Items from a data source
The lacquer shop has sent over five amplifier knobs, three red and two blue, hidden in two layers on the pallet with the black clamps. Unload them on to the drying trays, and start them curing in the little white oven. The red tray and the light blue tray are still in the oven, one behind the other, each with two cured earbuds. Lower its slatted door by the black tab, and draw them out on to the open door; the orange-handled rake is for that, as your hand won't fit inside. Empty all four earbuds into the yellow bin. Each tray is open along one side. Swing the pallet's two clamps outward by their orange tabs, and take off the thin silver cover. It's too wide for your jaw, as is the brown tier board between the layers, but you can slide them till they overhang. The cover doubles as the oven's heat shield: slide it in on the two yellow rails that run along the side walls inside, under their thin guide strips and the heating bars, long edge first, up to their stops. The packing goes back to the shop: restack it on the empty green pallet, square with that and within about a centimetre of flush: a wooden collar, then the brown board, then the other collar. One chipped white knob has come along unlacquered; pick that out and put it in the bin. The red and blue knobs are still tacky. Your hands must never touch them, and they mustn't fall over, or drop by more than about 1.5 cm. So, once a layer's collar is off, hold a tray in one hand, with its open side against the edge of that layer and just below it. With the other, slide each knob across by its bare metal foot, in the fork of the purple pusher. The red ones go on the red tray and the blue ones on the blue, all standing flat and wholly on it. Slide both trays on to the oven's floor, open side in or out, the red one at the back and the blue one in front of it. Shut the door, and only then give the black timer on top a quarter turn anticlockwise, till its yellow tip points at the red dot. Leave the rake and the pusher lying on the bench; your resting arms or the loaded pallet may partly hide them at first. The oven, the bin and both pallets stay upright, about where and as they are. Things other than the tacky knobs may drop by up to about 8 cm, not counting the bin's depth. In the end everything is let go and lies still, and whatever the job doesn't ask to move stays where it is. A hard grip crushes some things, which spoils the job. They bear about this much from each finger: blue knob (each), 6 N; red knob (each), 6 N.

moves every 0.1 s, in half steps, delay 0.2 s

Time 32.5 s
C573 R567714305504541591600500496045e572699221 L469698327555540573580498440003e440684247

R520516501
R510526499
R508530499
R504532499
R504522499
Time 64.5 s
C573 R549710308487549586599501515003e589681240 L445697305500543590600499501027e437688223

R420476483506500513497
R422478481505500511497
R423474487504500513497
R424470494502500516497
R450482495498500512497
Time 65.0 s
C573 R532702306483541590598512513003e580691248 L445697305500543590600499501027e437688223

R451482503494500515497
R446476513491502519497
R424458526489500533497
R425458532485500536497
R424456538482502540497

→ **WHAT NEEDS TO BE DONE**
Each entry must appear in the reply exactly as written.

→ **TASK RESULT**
The lacquer shop has sent over five amplifier knobs, three red and two blue, hidden in two layers on the pallet with the black clamps. Unload them on to the drying trays, and start them curing in the little white oven. The red tray and the light blue tray are still in the oven, one behind the other, each with two cured earbuds. Lower its slatted door by the black tab, and draw them out on to the open door; the orange-handled rake is for that, as your hand won't fit inside. Empty all four earbuds into the yellow bin. Each tray is open along one side. Swing the pallet's two clamps outward by their orange tabs, and take off the thin silver cover. It's too wide for your jaw, as is the brown tier board between the layers, but you can slide them till they overhang. The cover doubles as the oven's heat shield: slide it in on the two yellow rails that run along the side walls inside, under their thin guide strips and the heating bars, long edge first, up to their stops. The packing goes back to the shop: restack it on the empty green pallet, square with that and within about a centimetre of flush: a wooden collar, then the brown board, then the other collar. One chipped white knob has come along unlacquered; pick that out and put it in the bin. The red and blue knobs are still tacky. Your hands must never touch them, and they mustn't fall over, or drop by more than about 1.5 cm. So, once a layer's collar is off, hold a tray in one hand, with its open side against the edge of that layer and just below it. With the other, slide each knob across by its bare metal foot, in the fork of the purple pusher. The red ones go on the red tray and the blue ones on the blue, all standing flat and wholly on it. Slide both trays on to the oven's floor, open side in or out, the red one at the back and the blue one in front of it. Shut the door, and only then give the black timer on top a quarter turn anticlockwise, till its yellow tip points at the red dot. Leave the rake and the pusher lying on the bench; your resting arms or the loaded pallet may partly hide them at first. The oven, the bin and both pallets stay upright, about where and as they are. Things other than the tacky knobs may drop by up to about 8 cm, not counting the bin's depth. In the end everything is let go and lies still, and whatever the job doesn't ask to move stays where it is. A hard grip crushes some things, which spoils the job. They bear about this much from each finger: blue knob (each), 6 N; red knob (each), 6 N.

moves every 0.1 s, in half steps, delay 0.2 s

Time 32.5 s
C573 R567714305504541591600500496045e572699221 L469698327555540573580498440003e440684247

R520516501
R510526499
R508530499
R504532499
R504522499
Time 64.5 s
C573 R549710308487549586599501515003e589681240 L445697305500543590600499501027e437688223

R420476483506500513497
R422478481505500511497
R423474487504500513497
R424470494502500516497
R450482495498500512497
Time 65.0 s
C573 R532702306483541590598512513003e580691248 L445697305500543590600499501027e437688223

R451482503494500515497
R446476513491502519497
R424458526489500533497
R425458532485500536497
R424456538482502540497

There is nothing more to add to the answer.